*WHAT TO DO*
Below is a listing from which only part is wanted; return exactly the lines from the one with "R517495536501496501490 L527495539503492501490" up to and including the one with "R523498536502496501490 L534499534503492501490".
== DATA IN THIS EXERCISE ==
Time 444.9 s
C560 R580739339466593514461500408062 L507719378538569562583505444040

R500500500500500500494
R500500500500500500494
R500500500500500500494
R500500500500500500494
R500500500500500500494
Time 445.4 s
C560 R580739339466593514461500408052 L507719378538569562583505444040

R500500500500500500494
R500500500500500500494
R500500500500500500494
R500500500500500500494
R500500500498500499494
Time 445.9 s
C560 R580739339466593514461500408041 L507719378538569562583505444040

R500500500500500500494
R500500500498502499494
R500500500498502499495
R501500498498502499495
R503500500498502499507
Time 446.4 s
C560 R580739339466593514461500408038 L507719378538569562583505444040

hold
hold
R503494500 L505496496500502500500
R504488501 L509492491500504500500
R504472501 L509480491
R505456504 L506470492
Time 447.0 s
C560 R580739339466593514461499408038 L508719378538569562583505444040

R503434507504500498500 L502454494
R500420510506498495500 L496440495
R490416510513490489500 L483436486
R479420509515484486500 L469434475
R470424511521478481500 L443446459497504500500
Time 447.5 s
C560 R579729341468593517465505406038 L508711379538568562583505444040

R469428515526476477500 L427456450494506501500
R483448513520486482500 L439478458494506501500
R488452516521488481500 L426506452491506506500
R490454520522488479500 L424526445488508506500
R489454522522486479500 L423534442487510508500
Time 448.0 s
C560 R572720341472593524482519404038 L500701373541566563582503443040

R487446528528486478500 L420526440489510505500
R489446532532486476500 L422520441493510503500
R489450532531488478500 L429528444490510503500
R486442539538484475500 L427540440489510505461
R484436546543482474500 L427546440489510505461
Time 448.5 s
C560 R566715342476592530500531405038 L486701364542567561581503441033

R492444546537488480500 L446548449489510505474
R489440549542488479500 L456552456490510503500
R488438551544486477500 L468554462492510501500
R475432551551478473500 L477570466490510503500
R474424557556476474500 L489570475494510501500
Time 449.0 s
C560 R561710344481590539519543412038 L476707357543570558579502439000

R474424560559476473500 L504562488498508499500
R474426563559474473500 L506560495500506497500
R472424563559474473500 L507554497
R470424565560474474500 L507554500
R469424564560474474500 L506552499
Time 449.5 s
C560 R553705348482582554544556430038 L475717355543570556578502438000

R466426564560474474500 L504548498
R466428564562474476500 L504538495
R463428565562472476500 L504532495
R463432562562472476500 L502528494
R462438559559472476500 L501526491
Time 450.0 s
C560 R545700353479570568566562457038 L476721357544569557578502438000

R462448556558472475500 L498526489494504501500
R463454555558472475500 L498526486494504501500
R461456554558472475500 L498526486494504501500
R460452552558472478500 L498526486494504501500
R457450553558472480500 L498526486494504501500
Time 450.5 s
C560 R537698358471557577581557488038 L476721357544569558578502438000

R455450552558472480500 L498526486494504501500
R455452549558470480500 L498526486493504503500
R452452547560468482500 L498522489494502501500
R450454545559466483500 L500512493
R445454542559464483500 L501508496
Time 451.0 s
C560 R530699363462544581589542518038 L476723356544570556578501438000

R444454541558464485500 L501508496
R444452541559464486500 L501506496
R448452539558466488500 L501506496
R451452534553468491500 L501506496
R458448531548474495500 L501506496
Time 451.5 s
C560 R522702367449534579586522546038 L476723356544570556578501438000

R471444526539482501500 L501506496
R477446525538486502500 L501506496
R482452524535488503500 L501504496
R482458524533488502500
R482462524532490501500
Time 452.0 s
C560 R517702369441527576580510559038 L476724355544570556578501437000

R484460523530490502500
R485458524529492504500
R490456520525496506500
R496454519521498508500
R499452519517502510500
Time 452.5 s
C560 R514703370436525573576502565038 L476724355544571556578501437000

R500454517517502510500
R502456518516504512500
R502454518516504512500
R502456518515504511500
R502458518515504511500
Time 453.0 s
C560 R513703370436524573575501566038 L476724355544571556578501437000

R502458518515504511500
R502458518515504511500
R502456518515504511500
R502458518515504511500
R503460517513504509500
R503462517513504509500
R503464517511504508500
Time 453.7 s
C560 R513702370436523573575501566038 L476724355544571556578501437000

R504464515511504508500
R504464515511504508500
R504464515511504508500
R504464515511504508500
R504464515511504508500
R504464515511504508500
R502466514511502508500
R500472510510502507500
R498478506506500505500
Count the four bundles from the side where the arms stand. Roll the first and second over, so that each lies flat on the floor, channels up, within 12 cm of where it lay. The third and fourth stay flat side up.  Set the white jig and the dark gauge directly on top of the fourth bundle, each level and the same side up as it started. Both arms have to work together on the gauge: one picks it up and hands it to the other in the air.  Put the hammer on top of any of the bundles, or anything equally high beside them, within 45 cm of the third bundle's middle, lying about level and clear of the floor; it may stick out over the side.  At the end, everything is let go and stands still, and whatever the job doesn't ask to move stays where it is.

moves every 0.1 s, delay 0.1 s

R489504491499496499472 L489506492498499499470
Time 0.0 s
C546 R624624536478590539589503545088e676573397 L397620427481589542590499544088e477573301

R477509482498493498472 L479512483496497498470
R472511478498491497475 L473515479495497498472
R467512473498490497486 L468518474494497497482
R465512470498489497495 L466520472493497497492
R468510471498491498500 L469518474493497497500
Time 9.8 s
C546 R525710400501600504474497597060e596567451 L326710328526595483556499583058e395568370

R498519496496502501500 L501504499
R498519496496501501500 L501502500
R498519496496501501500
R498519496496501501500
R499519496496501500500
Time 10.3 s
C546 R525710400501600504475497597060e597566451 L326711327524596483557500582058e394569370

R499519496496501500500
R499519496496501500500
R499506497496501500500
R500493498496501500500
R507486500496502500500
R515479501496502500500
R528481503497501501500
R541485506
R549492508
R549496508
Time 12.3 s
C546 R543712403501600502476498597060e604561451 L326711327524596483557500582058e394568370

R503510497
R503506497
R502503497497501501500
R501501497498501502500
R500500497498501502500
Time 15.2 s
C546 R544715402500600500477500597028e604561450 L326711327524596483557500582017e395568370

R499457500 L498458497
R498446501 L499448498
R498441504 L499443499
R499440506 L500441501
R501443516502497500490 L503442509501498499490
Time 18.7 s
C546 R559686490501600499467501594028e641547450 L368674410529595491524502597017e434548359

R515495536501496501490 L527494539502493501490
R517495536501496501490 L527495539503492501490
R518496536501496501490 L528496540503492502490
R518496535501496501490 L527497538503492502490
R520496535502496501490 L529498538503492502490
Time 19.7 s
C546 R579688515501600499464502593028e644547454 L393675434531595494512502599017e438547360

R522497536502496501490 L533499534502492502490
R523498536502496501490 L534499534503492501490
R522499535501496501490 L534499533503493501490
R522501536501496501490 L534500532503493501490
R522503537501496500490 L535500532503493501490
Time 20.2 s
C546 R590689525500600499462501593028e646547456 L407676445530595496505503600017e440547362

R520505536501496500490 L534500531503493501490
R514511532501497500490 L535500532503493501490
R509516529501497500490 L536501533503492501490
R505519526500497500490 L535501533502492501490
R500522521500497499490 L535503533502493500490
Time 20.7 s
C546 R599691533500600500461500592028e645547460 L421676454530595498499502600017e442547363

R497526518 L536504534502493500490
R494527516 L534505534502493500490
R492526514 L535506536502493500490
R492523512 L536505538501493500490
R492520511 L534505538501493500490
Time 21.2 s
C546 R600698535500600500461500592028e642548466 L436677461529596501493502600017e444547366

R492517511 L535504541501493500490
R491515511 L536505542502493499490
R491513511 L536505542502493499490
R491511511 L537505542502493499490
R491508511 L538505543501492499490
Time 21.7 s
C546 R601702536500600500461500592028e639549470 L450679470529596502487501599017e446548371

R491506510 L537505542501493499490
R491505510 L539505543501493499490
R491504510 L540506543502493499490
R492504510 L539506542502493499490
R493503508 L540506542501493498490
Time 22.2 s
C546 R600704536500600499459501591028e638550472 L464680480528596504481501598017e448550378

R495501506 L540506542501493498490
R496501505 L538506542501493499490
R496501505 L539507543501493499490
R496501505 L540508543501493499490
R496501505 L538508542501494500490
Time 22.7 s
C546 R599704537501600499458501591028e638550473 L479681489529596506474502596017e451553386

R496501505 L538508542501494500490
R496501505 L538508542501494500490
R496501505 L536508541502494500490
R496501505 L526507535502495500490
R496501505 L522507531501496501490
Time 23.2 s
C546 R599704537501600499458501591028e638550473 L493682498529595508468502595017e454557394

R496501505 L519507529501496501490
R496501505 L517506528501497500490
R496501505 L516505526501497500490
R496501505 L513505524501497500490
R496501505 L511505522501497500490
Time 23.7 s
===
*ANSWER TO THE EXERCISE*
R517495536501496501490 L527495539503492501490
R518496536501496501490 L528496540503492502490
R518496535501496501490 L527497538503492502490
R520496535502496501490 L529498538503492502490
Time 19.7 s
C546 R579688515501600499464502593028e644547454 L393675434531595494512502599017e438547360

R522497536502496501490 L533499534502492502490
R523498536502496501490 L534499534503492501490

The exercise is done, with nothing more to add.